Show all Work c A tire manufacturer designed a new tread pat

Show all Work

(c). A tire manufacturer designed a new tread pattern for its all-weather tires. Repeated tests were conducted on cars of approximately the same weight travelling at 60 miles per hour. The test showed that the new tread pattern enables the cars to stop completely in an average distance of 125 feet with a standard deviation of 6.5 feet and that the stopping distances are approximately normally distributed.

(i). What is the 70th percentile of the distribution of stopping distances? (5 points)

(ii).What is the probability that at least 2 cars out of 5 randomly selected cars in the study will stop in a distance that is greater than the distance calculated in part (i)? (5 points)

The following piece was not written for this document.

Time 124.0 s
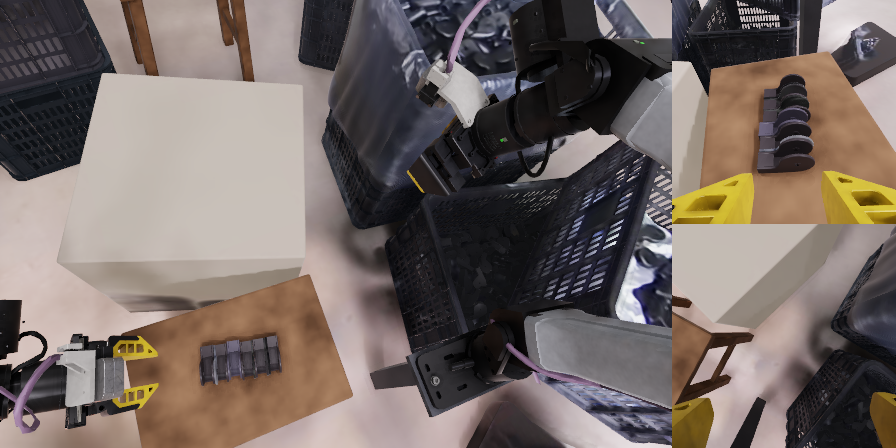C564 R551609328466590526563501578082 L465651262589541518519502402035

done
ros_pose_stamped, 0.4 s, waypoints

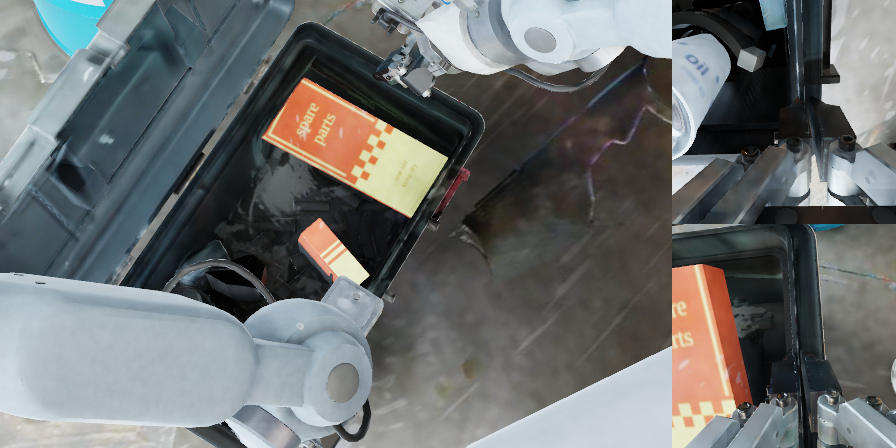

(iii). What is the probability that a randomly selected sample of 5 cars in the study will have a mean stopping distance of at least 130 feet? (5 points)

Solution

I)

First, we get the z score from the given left tailed area. As          
          
Left tailed area =    0.7      
          
Then, using table or technology,          
          
z =    0.524400513      
          
As x = u + z * s,          
          
where          
          
u = mean =    125      
z = the critical z score =    0.524400513      
s = standard deviation =    6.5      
          
Then          
          
x = critical value =    128.4086033   [ANSWER]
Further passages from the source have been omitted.